Introduction

WATER QUALITY OF NORMAL AND STORM-INDUCED SURFACE WATER RUNOFF: KANE’OHE BAY WATERSHED, OAHU, HAWAII FEBRUARY 1974 TO MARCH 1975

WATER QUALITY OF NORMAL AND STORM-INDUCED SURFACE WATER RUNOFF: KANE’OHE BAY WATERSHED, OAHU, HAWAII FEBRUARY 1974 TO MARCH 1975

Technical Report No. 106
WATER QUALITY OF NORMAL AND STORM-INDUCED SURFACE WATER RUNOFF: KANE’OHE BAY WATERSHED, OAHU, HAWAII FEBRUARY 1974 TO MARCH 1975

Gordon L. Dugan
Watershed Management Unit
HESL Technical Report No. 7
February 1977

ABSTRACT
The Hawaii Environmental Simulation Laboratory (HESL), since its establishment in the spring of 1971, has attempted to simulate some of the consequences of alternative land-use economic decisions which include, as one of its major parameters, the effects of proposed land-use changes on the quantity and quality of water within the watershed and its succeeding watershed(s) and/or receiving water.
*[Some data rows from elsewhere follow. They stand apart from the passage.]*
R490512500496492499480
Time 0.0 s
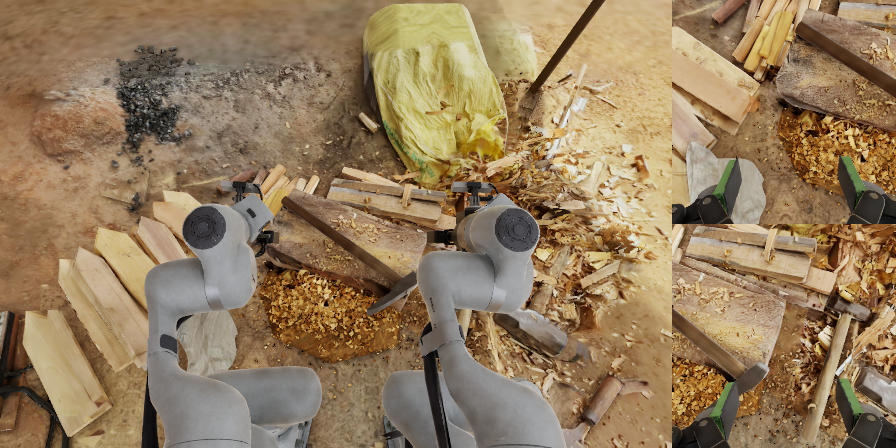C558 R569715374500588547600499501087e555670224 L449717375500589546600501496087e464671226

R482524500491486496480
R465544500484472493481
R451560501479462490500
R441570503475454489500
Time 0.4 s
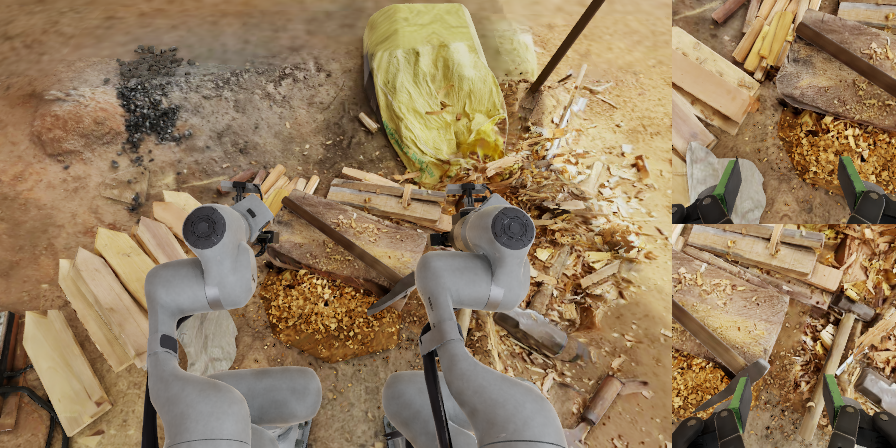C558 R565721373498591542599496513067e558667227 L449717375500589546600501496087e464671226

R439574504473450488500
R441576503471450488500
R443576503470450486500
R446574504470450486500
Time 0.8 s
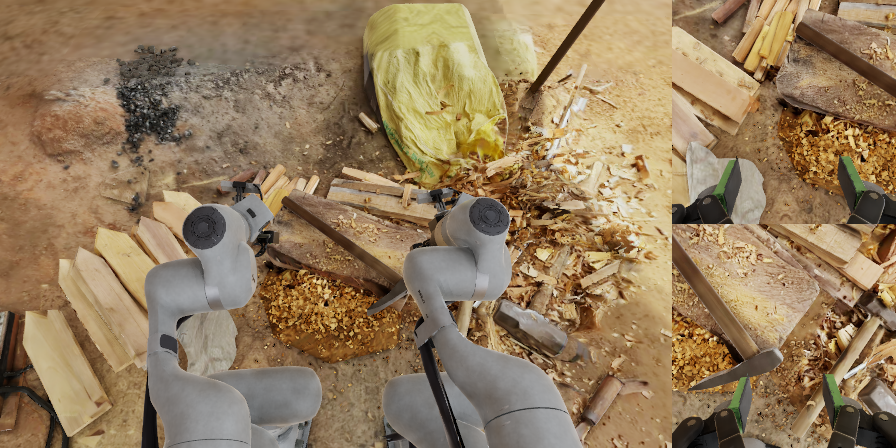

The scope of the report, which encompassed stream water quality monitoring under both normal and storm-induced conditions within drainage areas that are subjected to different land management practices, was primarily based on a 12-mo routine water quality sampling and analysis program by HESL, for five stream sites in the Kaneohe Bay watershed, and a companion storm-induced stream water runoff 5-mo sampling program during the winter season at one of the stream sites. In general, the results of the study indicated that: the constituent concentrations were related to flow rather than to the time phase of the storm (stream) runoff; the sediment and particulate carbon, nitrogen, and phosphorus increased directly with flow; and the influence of the quality of the rain become greater with increased flow, as evidenced in reduced concentrations of silica dioxide, conductivity, and nitrite and nitrate nitrogen. Dissolved organic and ammonium nitrogen, and dissolved organic and phosphate phosphorus tended to decrease slightly, but in general did not present an apparent particular pattern.
Through the use of HESL investigations and technique developments, supplemented with values reported in the literature, a planner-decision maker should have the necessary tools for the compilation of adequate data for predicting water quality and quantity changes due to determinations of land-use alterations.